In the news today (coincident with my current work on this post) we can see how important the measures taken through social distancing, self-isolation and (partial) lockdown are to reducing the rate of infections. So far, the SHTM researchers say “…the R0 could be cut…” and “likely lead to a substantial impact and decline…” – i.e. we are on track theoretically, but we are yet to see the full benefits. It is still my view, expressed in my last post, that in the UK, we are still at an R0 figure of 2.5-3.5, with a doubling period of 2-3 days (2 and 3 are VERY different figures in this exponential context, as we see from my earlier posts).
While it’s a small study, it’s interesting to note the intention to reduce the R0 Reproduction Number (that I talked about in my last post), equivalent to the average number of people a person infects in the “susceptible” part of the population (those not yet infected, or recovered). The SIR model I have been working on reflects this concept in generic terms, as described below.
The model is, in effect, a Markov Chain solution to the infection activity, where each state of the SIR (Susceptible-Infected-Recovered compartmentalised) population at time t+δt depends only on the previous state at time t, solved through Monte-Carlo sampling for the statistical behaviour (ie not analytically), using an iterative procedure called the Gillespie algorithm, described last time, to solve the differential equations of the SIR model.
Thanks to some great work by Tomasz Knapik (Sutton family friend) I can show show a couple of new charts relating to variations in the data for the Gillespie algorithm for solving the SIR equations I talked about in my previous post.
You’ll recall this chart from last time, where for a population of 350, with infection rate α, and recovery rate β set, the progress of this simple SIR model shows the peak in infections from 1 index case, with a corresponding reduction in susceptible individuals, and an increase in recoveries until the model terminates with all individuals recovered, and no susceptible individuals left.
I drew this with a log scale (base 10) for time, because in this model, with the default input data, not much happens for quite a while from time t=0, until the infections take off rapidly at t=0.1 (on the generic time scale) and reach a peak at t=0.3. The model is fully played out at t=10. The peak for infections, out of a population of 350, is 325, for this input data:
Key parameters for the basic SIR model are:
The total population, N; the rate of infection α; and the rate of cure β.
Base default data for the simulation is for 1 index infected case at t=0, and the “Spatial Parameter” V, set at 100 in the generic units used by the model. I’ll talk more about this parameter in a later post.
A larger V reduces the infection growth through “distancing” the infected cases from the susceptible compartment of the population, and a smaller V increases the pace of infection by reducing the distance in general terms.
The equations for the simple SIR model being analysed, for a limited total population N, where:
N = nS + nI + nR , the sum of the compartmentalised Susceptible, Infected and Recovered numbers at any time t;
With linear scales for both the x-axis (time) and the y-axis (cases) we can see, in the following two charts, that a change in the spatial parameter (V) in the differential equations above does precisely what the Government is trying to achieve with its measures regarding self-isolation, social distancing and reduction in opportunities for people to meet other than in their household units.

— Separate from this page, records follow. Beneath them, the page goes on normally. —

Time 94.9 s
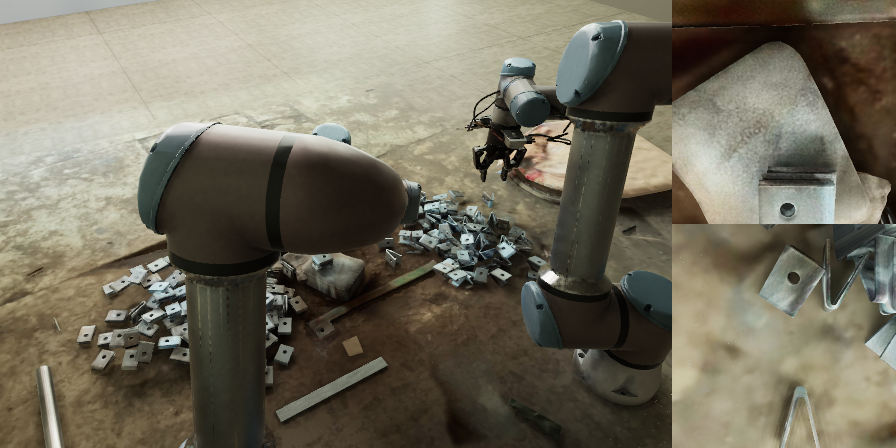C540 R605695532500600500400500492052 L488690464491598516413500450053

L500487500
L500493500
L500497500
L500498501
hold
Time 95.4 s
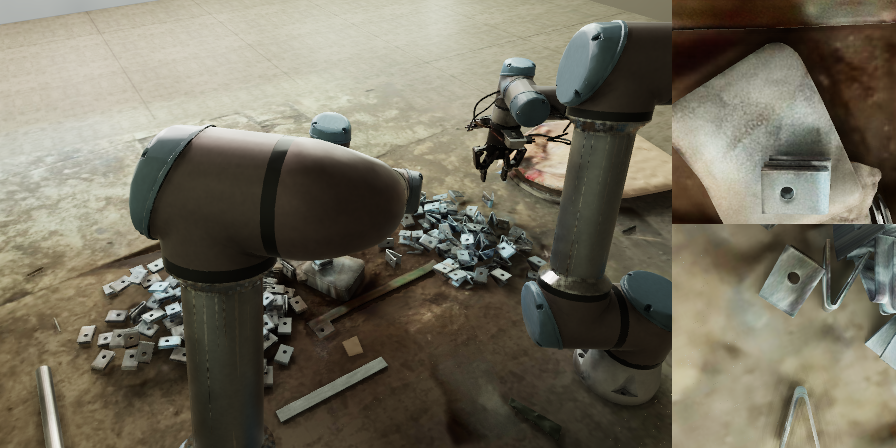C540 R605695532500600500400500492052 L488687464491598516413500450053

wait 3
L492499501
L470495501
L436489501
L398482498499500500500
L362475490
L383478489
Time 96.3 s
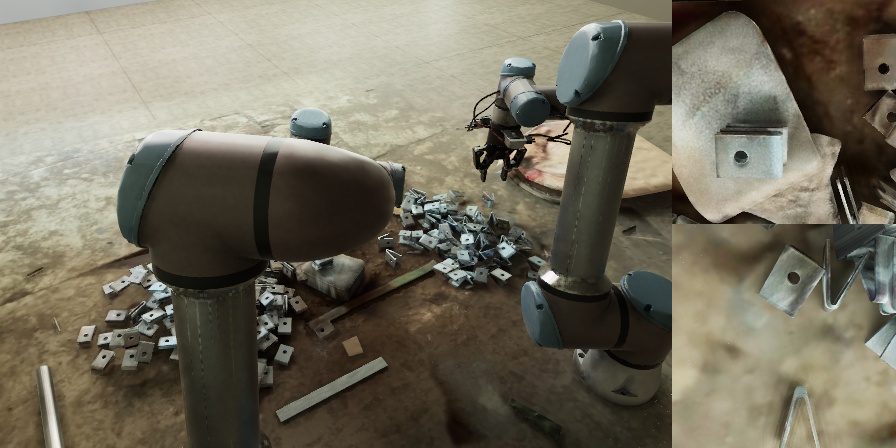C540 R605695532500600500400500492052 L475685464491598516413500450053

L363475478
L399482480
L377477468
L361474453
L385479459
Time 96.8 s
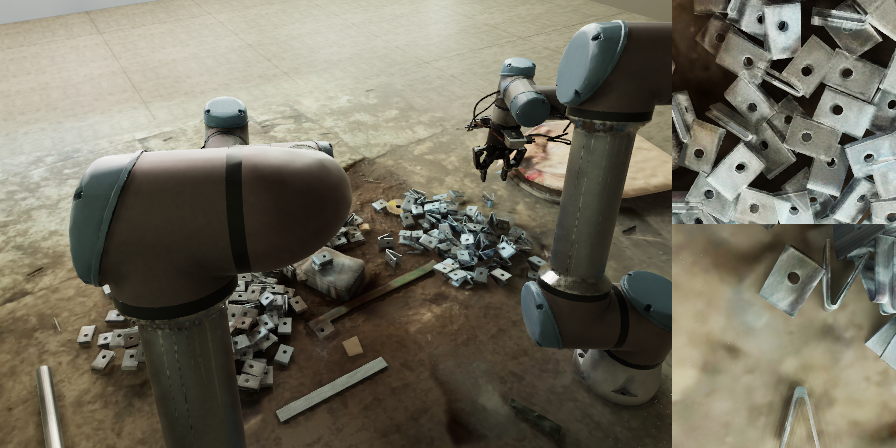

Firstly, in the the modified Python Gillespie model (the Knapik, Sutton & Sutton model!) for the case illustrated above, but with linear axes:
Second, I change the spatial parameter, V, to 1000, for illustrative purposes:
We see above that the spatial parameter, representing increasing “social distancing” in this SIR application, does what is intended by the social distancing behaviour encouraged by most Governments – it pushes the peak of the infections from t=0.3 further out, towards t=2, and also flattens the peak, down to about 140 cases, from 325 before.
My task now is to relate the following key parameters of this situation:
First of all, the Reproduction Number R0 (the number of people one person might infect).
Secondly, the generation interval (how long it takes that infection to take effect (a vital number, and the subject of some difference in the literature between medical practitioners on the one hand, and demographic / biological practitioners on the other). An epidemiological formula, and a demographic/ecological/evolutionary biology formula can both be used to assess the generation interval, from R0, but can lead to very different results, to summarise a point made in paper on exactly this topic (ref. https://www.ncbi.nlm.nih.gov/pmc/articles/PMC1766383/).
Third, the doubling period – what is the right logarithmic multiplier in the Johns Hopkins University charts, given R0?
And lastly, the time taken, relatively, to see the R0 come down to a value near 1, when the epidemic stabilises and would tend to die out if R0<1 can be achieved.
No account is taken by my SIR model of recovery and re-infection; the SEIS model mentioned last time, or a variation of it, would be needed for that.
No-one is clear, furthermore, as to the seasonality of this Coronavirus, Covid-19, with regard to winter and summer, ambient humidity and temperatures, or the likelihood of mutation.